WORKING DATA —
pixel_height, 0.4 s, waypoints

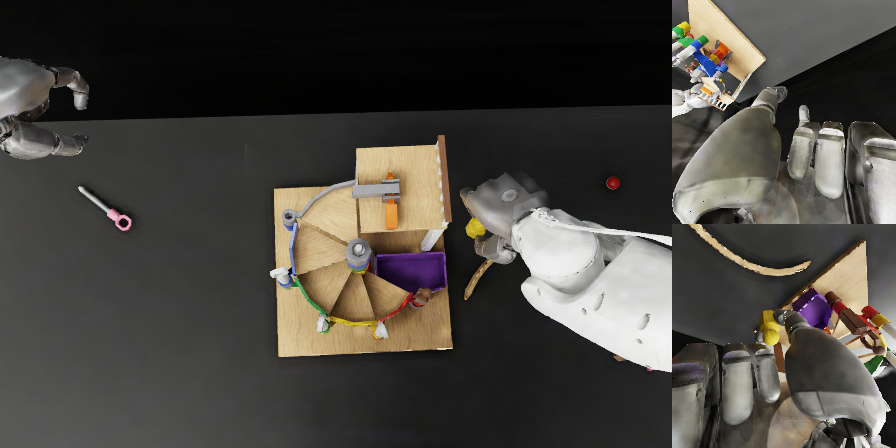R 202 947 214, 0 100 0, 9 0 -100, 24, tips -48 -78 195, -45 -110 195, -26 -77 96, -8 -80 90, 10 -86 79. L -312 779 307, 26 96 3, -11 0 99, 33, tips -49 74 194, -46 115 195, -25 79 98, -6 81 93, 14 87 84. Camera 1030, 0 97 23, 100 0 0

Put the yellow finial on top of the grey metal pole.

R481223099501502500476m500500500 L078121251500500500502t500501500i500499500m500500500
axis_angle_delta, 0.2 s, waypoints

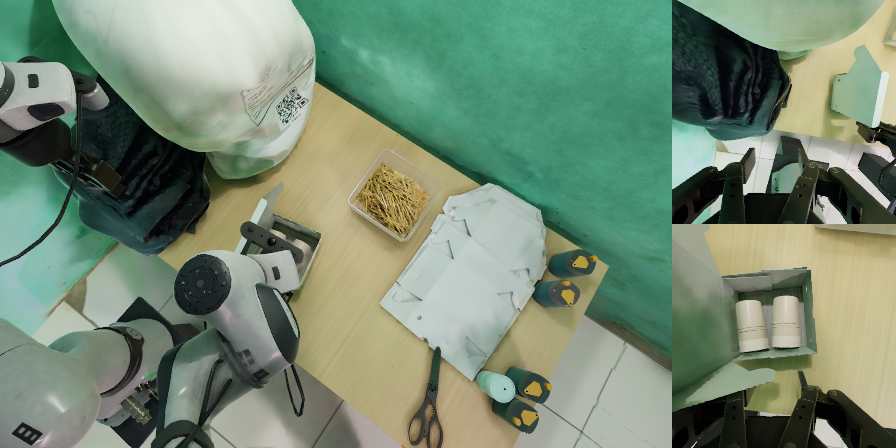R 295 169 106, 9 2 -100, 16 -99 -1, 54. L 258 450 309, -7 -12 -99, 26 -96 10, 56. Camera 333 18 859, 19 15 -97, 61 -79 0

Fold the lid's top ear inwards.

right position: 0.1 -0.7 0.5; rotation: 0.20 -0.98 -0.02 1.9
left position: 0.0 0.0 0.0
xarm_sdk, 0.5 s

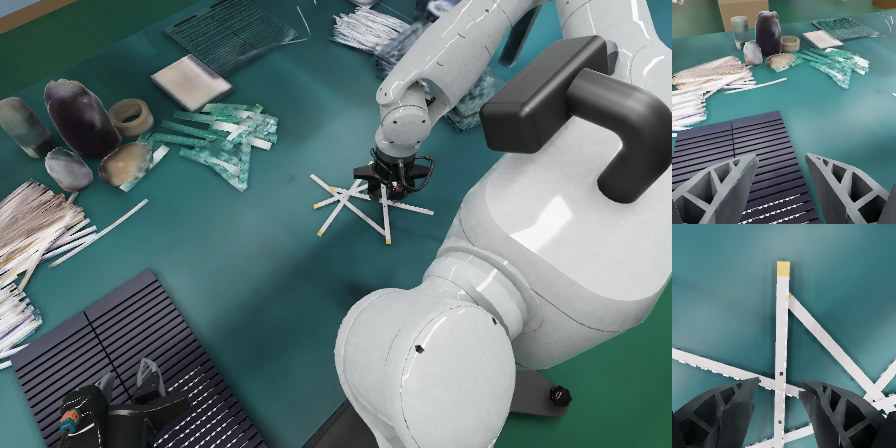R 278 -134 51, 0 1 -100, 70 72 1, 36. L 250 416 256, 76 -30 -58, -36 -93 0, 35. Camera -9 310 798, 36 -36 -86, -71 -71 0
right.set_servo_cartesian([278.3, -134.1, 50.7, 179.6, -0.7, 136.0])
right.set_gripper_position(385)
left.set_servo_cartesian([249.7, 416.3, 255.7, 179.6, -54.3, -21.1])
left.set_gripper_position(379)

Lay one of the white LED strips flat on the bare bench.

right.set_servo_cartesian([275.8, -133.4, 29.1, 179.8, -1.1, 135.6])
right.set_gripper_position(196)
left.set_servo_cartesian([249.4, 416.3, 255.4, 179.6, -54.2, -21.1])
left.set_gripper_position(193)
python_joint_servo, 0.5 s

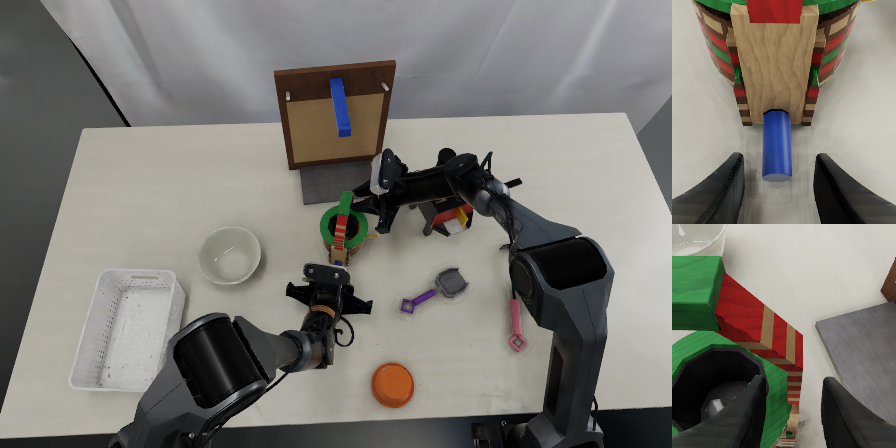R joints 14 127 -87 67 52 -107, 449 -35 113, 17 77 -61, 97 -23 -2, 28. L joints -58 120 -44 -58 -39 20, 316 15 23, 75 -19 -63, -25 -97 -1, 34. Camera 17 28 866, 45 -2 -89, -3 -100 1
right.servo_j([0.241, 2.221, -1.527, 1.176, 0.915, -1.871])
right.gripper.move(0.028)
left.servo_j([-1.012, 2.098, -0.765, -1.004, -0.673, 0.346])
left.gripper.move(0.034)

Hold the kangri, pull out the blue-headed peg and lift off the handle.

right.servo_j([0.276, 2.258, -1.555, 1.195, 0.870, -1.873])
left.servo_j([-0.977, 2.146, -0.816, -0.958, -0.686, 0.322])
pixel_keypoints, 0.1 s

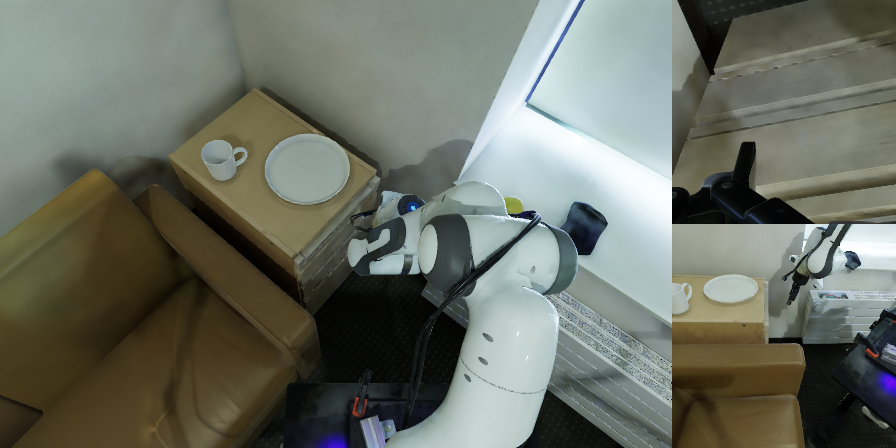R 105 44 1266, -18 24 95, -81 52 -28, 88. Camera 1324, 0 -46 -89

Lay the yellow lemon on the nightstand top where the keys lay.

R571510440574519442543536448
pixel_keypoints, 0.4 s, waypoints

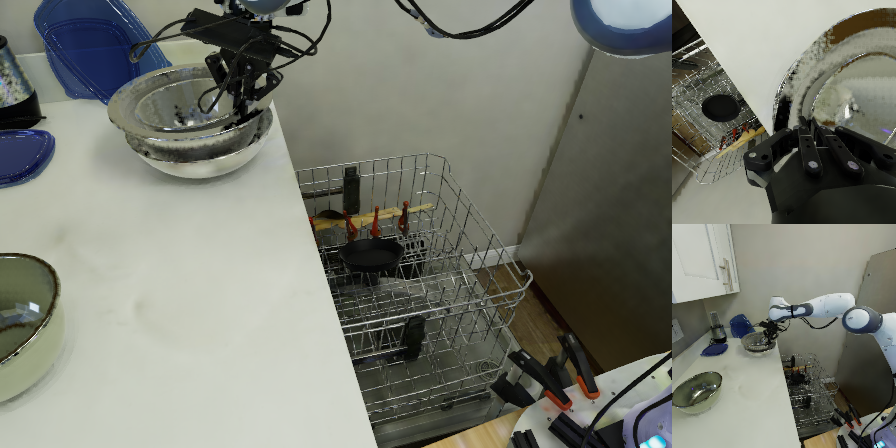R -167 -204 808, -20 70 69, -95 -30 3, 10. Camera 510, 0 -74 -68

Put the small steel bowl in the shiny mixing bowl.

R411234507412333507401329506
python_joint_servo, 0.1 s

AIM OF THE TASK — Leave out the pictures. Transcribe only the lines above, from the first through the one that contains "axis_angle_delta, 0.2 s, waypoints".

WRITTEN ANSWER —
pixel_height, 0.4 s, waypoints

R 202 947 214, 0 100 0, 9 0 -100, 24, tips -48 -78 195, -45 -110 195, -26 -77 96, -8 -80 90, 10 -86 79. L -312 779 307, 26 96 3, -11 0 99, 33, tips -49 74 194, -46 115 195, -25 79 98, -6 81 93, 14 87 84. Camera 1030, 0 97 23, 100 0 0

Put the yellow finial on top of the grey metal pole.

R481223099501502500476m500500500 L078121251500500500502t500501500i500499500m500500500
axis_angle_delta, 0.2 s, waypoints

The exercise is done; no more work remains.